Jiang Ze-min transferred to Shanghai Jiaotong university. He later claimed that he had participated in alleged 1943 student movement, that was organized by the underground CCP. The truth is that in the Japanese occupied territories, there was never any student movement led by the underground CCP, at any school. There were only secret underground counter-Japanese activities.



After Jiang graduated from Shanghai Jiaotong University in 1947, he was hired, in 1948, as a technical engineer to work in the power supply section of a food factory, that was later a subsidiary of Beijing-Shanghai-Hangzhou Garrison Headquarters. Since the factory was a war industry enterprise, under strict KMT control, all staff and employees, and, in particular, those holding key positions, were investigated with utmost precision. Jiang Ze-min did everything to keep his background as a traitor well concealed.
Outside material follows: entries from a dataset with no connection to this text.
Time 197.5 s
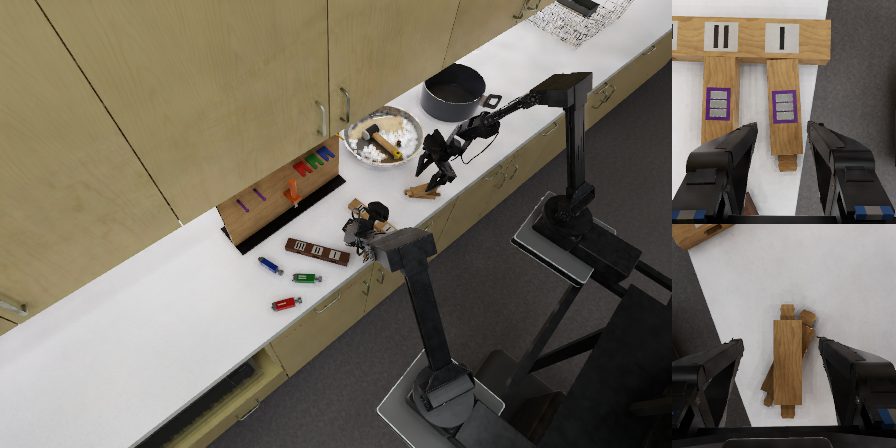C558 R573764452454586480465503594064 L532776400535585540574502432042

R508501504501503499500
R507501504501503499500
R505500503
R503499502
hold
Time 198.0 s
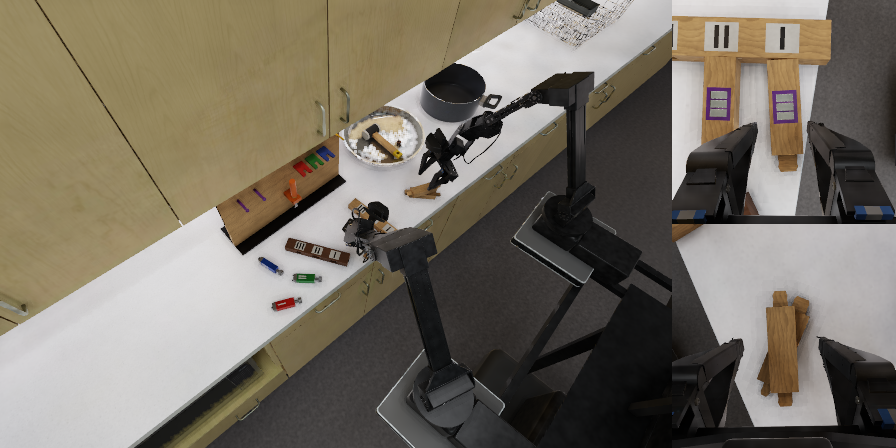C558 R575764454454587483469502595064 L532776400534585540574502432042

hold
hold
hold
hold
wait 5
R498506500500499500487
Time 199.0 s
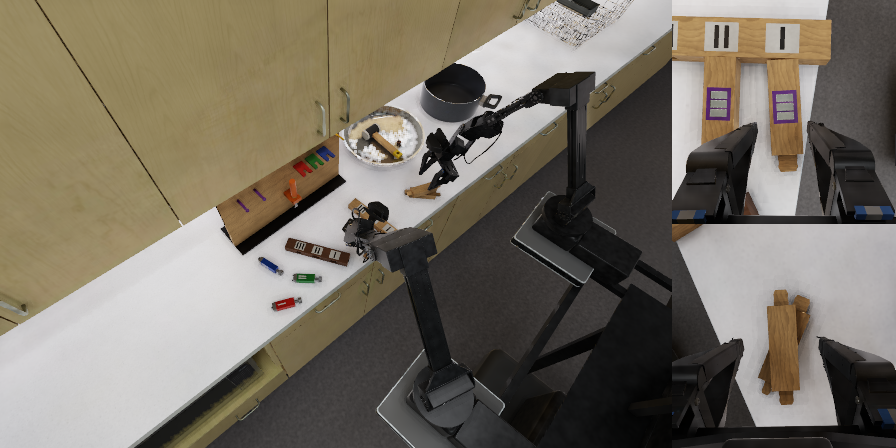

At the time when Jiang Ze-min was hired, the factory was subsidiary of Haiming Foreign Firm, a US enterprise. The factory later was purchased by the KMT’s Combined Rear Services Headquarters, and renamed First Grain Factory. Jiang Ze-min has always avoided the fact that he worked for the Americans and the KMT during that time. In his resume, as supplied by the Central Committee of the CCP, this period of time was conveniently absent.
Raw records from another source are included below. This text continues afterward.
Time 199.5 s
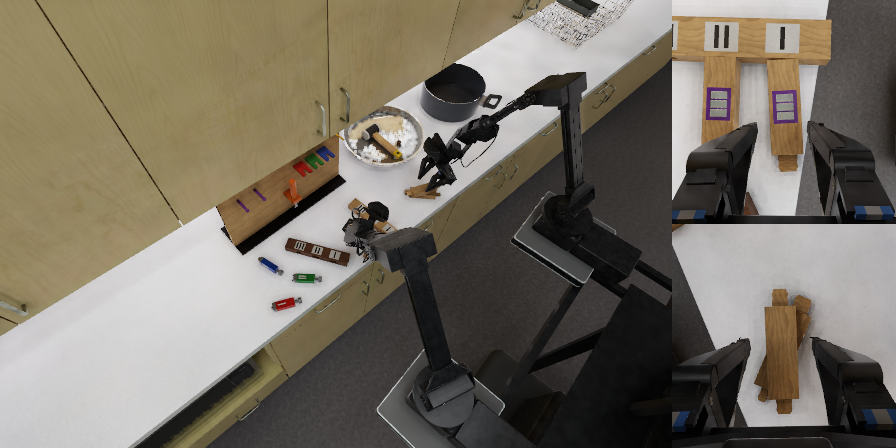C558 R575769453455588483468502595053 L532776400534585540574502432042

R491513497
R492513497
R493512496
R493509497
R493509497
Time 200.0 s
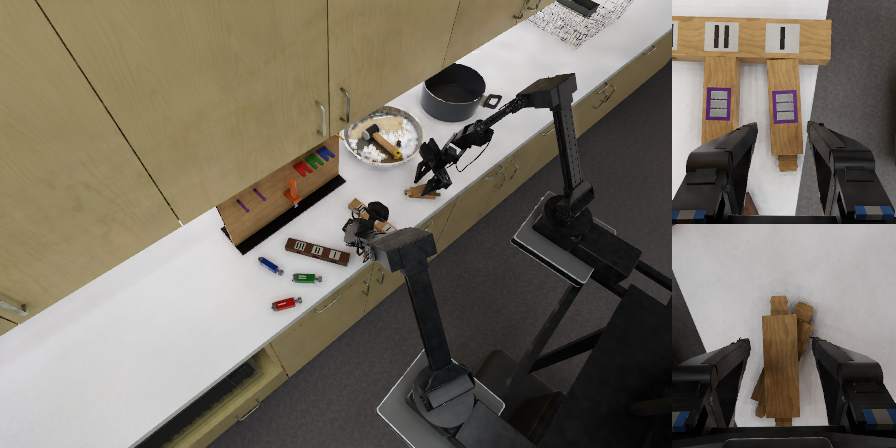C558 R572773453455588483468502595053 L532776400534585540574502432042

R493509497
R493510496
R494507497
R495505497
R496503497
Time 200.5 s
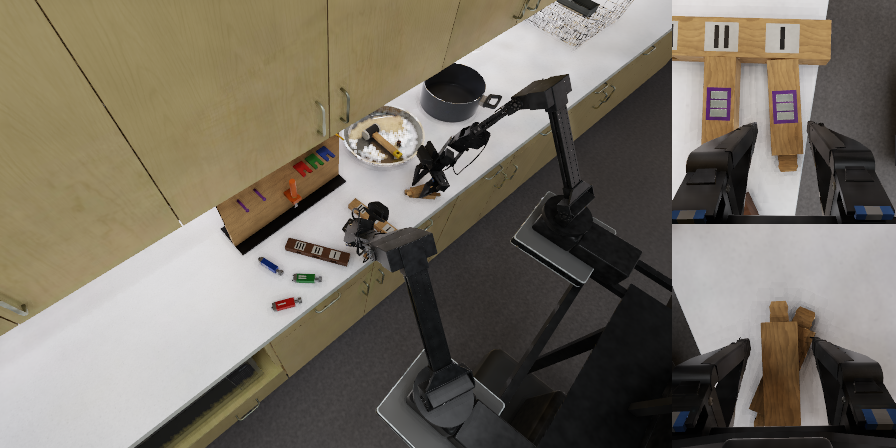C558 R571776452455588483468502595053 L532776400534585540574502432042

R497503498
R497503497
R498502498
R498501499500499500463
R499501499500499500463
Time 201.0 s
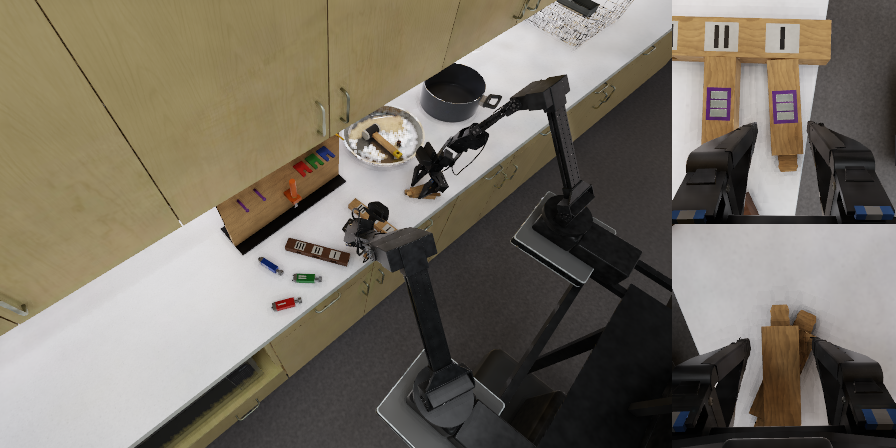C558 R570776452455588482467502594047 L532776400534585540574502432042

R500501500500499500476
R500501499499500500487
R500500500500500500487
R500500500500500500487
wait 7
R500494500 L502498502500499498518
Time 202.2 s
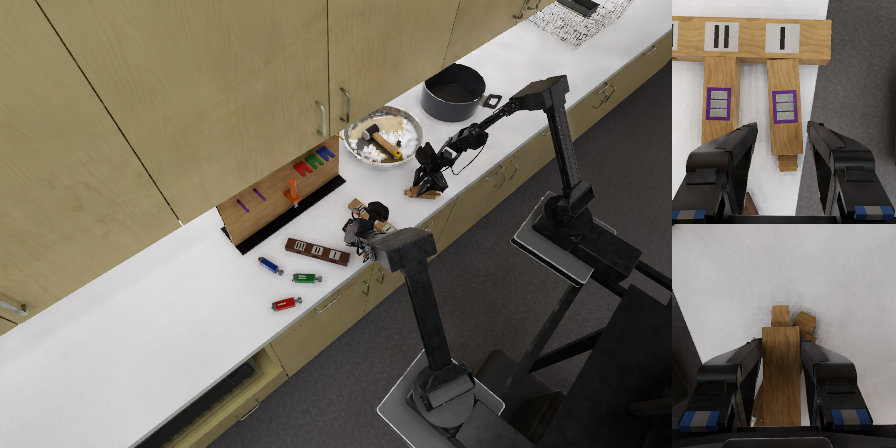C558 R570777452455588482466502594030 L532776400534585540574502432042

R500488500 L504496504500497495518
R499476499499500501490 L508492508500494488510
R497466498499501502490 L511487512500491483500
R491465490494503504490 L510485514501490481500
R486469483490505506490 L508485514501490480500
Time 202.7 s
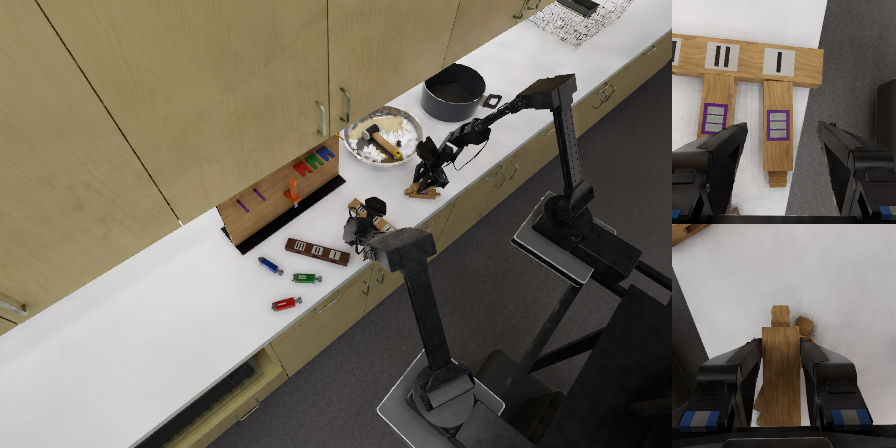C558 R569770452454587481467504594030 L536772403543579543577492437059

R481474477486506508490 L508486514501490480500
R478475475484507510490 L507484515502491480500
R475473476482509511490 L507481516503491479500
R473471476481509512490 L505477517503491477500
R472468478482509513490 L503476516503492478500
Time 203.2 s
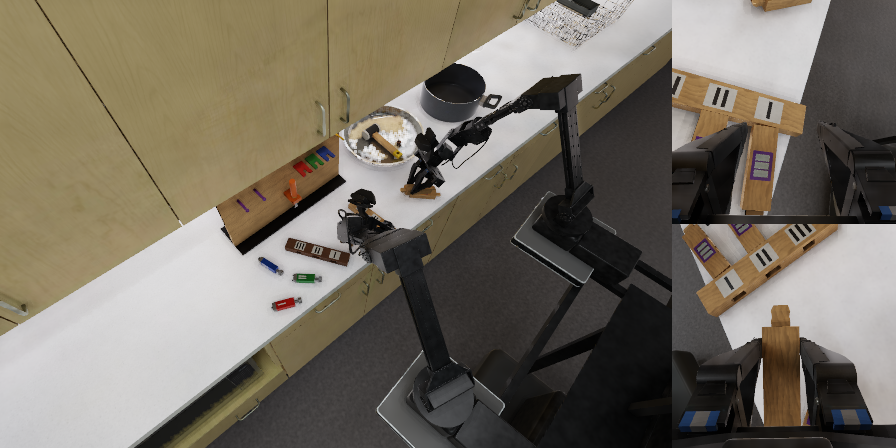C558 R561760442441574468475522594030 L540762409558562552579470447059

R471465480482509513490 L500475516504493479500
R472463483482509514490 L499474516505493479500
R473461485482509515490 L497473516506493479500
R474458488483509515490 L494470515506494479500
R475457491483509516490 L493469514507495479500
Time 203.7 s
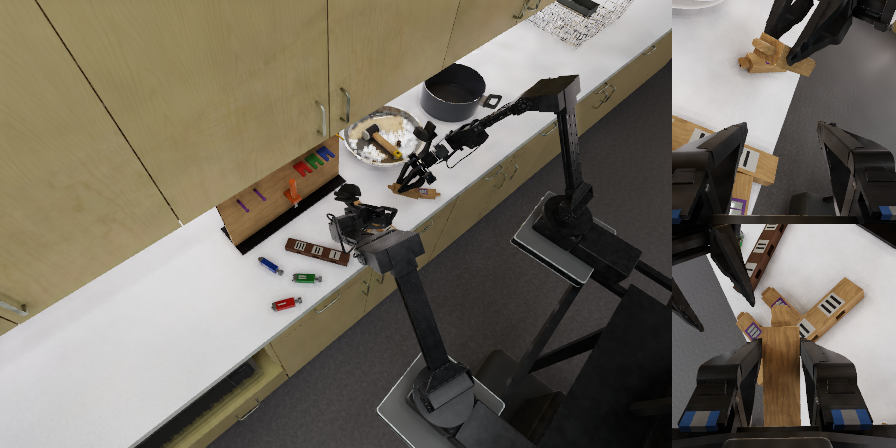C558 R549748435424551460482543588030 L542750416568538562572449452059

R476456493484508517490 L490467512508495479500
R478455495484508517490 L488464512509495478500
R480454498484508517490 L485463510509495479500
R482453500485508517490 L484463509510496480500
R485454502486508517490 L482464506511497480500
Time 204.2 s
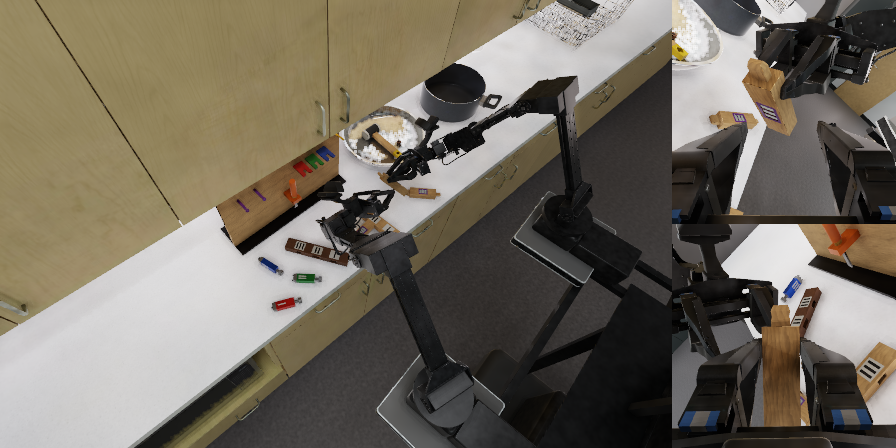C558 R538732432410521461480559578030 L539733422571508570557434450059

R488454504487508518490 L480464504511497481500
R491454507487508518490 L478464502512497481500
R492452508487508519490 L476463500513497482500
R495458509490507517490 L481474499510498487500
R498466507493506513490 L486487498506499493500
Students from the Young Leaders Training Sessions had fled upon the surrender of Japanese troops, those who fell into the CCP’s hand, became part time teachers for the regime’s Public Security Department. Jiang Ze-min, years later, managed by means of artifice learnt as special agent, fooled all of his rivals in the Communist Party, new and veteran alike, climbed all the way up, and became the Party’s boss!